Der Schöne bei einem Stromanbieterwechsel ist, dass er für die Kunden mühelos gelingt. Sie müssen sich lediglich für einen Anbieter entscheiden und einen neuen Stromvertrag abschließen. Der neue Anbieter kümmert sich dann um alle mit der Kündigung verbundenen bürokratischen Schritte. Das bedeutet unter anderem, dass zum nächstmöglichen Zeitpunkt gekündigt wird und hierbei alle Kündigungsfristen eingehalten werden.

Wenn ein Sonderkündigungsrecht vorliegt, kann ein bestehender Vertrag umgehend beendet werden. Ansonsten ist es die Aufgabe der Kunden, selbst zu kündigen. Hierbei müssen unbedingt sämtliche Kündigungsfristen eingehalten werden, um nicht unnötig lange in einem teuren Vertrag festzustecken. In der Regel lässt sich ein Stromanbieterwechsel mit der Hilfe professioneller Portale innerhalb weniger Minuten realisieren. Hierbei ist für eine durchgängige Versorgungssicherheit gesorgt.

Ökologische Aspekte bei der Anbieterwahl berücksichtigen

Ökologischer Strom wird bei Kunden immer populärer. Hierbei handelt es sich um Strom, der aus erneuerbaren Quellen gewonnen wird. Insbesondere Strom aus Solarenergie und Windkraft ist nachgefragt und liegt in immer höherer Konzentration im Strommix der Anbieter vor. Durch den Wechsel zu einem Ökostromanbieter leisten die Kunden einen Beitrag zum Umweltschutz und fördern eine nachhaltige und zukunftsträchtige Technologie.

Beim Anbietervergleich sollte genau darauf geachtet werden, welche Leistungen ein Unternehmen im Einzelnen bietet. Einige haben teilweise Ökostrom im Angebot, andere setzen ausschließlich auf erneuerbare Energien. Bei der Suche nach einem geeigneten Tarif sollte die Zusammensetzung des Strompreises berücksichtigt werden. Hier fließen nämlich die Kosten für die Beschaffung, Steuern, Netzentgelte und die EEG-Umlage ein. All diese Einzelkomponenten ergeben den Strompreis. Dieser ist bei Ökostromanbietern häufig ebenso günstig wie bei klassischen Stromanbietern.

Regelmäßige Wechsel bringen viele Vorteile

Stromanbieter sind daran interessiert, eine größtmögliche Zahl an Kunden zu haben. Deswegen investieren sie viel Zeit und Energie in den Neukundengewinnung. Das erfolgt beispielsweise über Boni und Rabatte. Bestandskunden werden hingegen weniger stark in den Blick genommen, da sie ja bereits zum festen Kundenstamm gehören. Für die Kunden bedeutet das, dass sich die regelmäßige Wechsel lohnen. Wenn sie zu einem neuen Anbieter wechseln, bekommen Sie die Bonusaktionen und Rabatte, die dieser aktuell bereitstellt. Sobald der Vertrag abgelaufen ist, kann zu einem neuen Anbieter gewechselt werden und es besteht wieder die Möglichkeit, Bonusaktionen in Anspruch zu nehmen. Bei einem Sonderkündigungsrecht geht das sogar noch schneller.

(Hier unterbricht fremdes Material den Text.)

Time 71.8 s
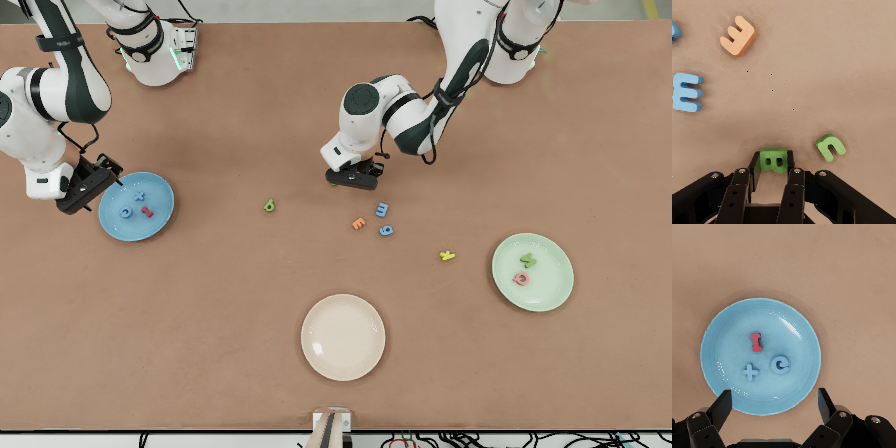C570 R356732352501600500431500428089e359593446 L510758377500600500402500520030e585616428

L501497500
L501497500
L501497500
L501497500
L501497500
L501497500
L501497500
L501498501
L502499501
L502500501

Hierbei ist zu berücksichtigen, dass bestimmte Boni an klare Konditionen gebunden sind. So bekommen Kunden beispielsweise einen Bonus nur dann, wenn sie einem Stromanbieter eine bestimmte Zeit lang treu bleiben. Wer ein Sonderkündigungsrecht in Anspruch nimmt oder einen Vertrag frühzeitig aufkündigt, um zu einem anderen Anbieter wechseln zu können, verliert dann auch den Bonus. Deswegen müssen die verschiedenen Konditionen der einzelnen Anbieter vor einem Wechsel genau in den Blick genommen und gegeneinander abgewogen werden.